Hot Water Differential
Setting the switching differential of the domestic hot water control.

So, by setting the Differential parameter to 5C, the hot water should stay in the 50C to 60C range. We also put in a 1 minute Overrun, which I think will keep the Grundfos pump running for a minute after the boiler has been shut down.

Other parameters that we tweaked were to do with Optimisation (Optimum Start, where the system learns when to fire the boiler up in advance to hit the temperature requested) and Fail Safe (where the system will run at a 25% duty cycle if the Controller comms fail completely).

I'm pretty sure we'll get into more of the configuration parameters that the system offers as we get used to the way it works. And then, of course, there's the whole scheduling aspect we'll start playing with.

Honeywell Evohome - Installation

We've started installing a Honeywell Evohome system in the house for our central heating and hot water. So far so good, although with some stumbling points along the way.

When we bought the house we inherited a gas-fired Potterton Suprima boiler hooked up to a Sundial Y-Plan system with a mid-position valve to heat up a storage tank for hot water, and water radiators in each room. There was a truly ancient 24-hour programmable timer, and the thermostat for the entire house was located behind a door in the entrance hallway. Consequently the house was simultaneously too hot and too cold, cost an arm and a leg to run, and within a month of moving in the whole system died just as the winter snow started falling.

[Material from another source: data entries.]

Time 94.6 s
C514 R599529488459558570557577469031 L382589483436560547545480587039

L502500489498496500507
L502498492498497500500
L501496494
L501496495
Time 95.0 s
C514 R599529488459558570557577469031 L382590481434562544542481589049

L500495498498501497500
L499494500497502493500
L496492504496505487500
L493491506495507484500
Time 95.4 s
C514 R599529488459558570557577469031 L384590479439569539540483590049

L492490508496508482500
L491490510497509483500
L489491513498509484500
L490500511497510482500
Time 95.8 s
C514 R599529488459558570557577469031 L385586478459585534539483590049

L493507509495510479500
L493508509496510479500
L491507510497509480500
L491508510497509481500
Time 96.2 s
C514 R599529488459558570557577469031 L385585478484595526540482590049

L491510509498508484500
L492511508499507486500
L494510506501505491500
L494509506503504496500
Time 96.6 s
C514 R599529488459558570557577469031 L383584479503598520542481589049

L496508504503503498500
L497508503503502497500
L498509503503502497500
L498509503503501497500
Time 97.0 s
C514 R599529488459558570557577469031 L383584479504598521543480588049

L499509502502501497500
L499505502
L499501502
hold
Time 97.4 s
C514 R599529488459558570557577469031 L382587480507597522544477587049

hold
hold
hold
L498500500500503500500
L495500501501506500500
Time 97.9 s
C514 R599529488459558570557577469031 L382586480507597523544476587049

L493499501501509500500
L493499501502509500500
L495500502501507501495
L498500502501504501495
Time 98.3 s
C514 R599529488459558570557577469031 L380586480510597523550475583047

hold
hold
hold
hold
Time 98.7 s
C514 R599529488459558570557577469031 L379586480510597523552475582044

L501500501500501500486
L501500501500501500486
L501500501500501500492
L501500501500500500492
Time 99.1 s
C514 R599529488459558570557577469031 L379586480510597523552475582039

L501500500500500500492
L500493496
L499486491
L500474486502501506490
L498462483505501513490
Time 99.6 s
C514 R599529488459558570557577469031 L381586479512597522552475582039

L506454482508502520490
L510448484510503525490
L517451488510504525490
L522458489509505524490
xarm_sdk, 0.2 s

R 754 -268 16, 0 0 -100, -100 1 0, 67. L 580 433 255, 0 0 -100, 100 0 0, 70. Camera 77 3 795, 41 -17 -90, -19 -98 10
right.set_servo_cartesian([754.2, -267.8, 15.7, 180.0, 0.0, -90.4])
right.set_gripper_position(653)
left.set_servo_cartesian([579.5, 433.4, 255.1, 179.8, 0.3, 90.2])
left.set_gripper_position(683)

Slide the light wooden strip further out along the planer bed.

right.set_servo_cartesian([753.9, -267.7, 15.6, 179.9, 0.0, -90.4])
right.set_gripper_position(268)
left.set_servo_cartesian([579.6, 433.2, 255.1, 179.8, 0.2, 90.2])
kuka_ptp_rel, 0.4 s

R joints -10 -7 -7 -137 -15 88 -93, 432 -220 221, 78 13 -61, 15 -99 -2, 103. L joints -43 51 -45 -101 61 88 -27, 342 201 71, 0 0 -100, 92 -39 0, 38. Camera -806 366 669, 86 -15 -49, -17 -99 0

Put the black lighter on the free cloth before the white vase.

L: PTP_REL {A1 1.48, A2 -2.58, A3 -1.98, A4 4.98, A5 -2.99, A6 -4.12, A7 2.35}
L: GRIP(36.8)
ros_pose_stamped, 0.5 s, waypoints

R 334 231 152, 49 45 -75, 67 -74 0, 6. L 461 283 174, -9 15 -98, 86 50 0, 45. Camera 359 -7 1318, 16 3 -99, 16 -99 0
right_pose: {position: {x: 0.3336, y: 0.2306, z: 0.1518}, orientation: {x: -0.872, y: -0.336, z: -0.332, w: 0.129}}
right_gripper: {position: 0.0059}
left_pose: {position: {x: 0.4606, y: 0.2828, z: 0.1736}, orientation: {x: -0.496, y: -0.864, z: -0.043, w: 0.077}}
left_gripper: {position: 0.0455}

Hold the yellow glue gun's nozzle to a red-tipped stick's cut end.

The Evohome system comes in functionality packs, so we needed the Base Pack (a Controller and one BDR91 Wireless Relay), a Hot Water Pack (a CS92 temperature sensor and another BDR91 Wireless Relay), and a Radiator Multi Zone pack (four HR92 temperature regulating valves). We bought these in from JTM Plumbing, who provided an exceptionally quick delivery service and very keen pricing.

In the airing cupboard we removed the wired thermostat from the hot water cylinder, the 24-hour programmable timer from the wall, and unwired the mid-position valve and Grundfos Alpha2 water pump. To the hot water tank we fitted the CS92 temperature sensor, and ran the cable to the CS92 transceiver which was screwed to the wall. We then fitted the two BDR91 wireless relays to the wall, and proceeded to rewire the various components up according to the Y-Plan wiring diagram on page 47 of the Evohome installation manual (doc ref 50040745-201 A).

There were two issues with the wiring that we needed to resolve. The first was that the Honeywell wiring diagram has an error. The BDR91 for the hot water shows an unlabelled connection, which is actually to the C contact. The Evotouch was the Honeywell product that the Evohome Controller evolved from, and the manual for the Evotouch shows the same Y-Plan wiring diagram, with the connection to the C contact labelled correctly. I can only assume the cut-and-paste between manuals introduced the error.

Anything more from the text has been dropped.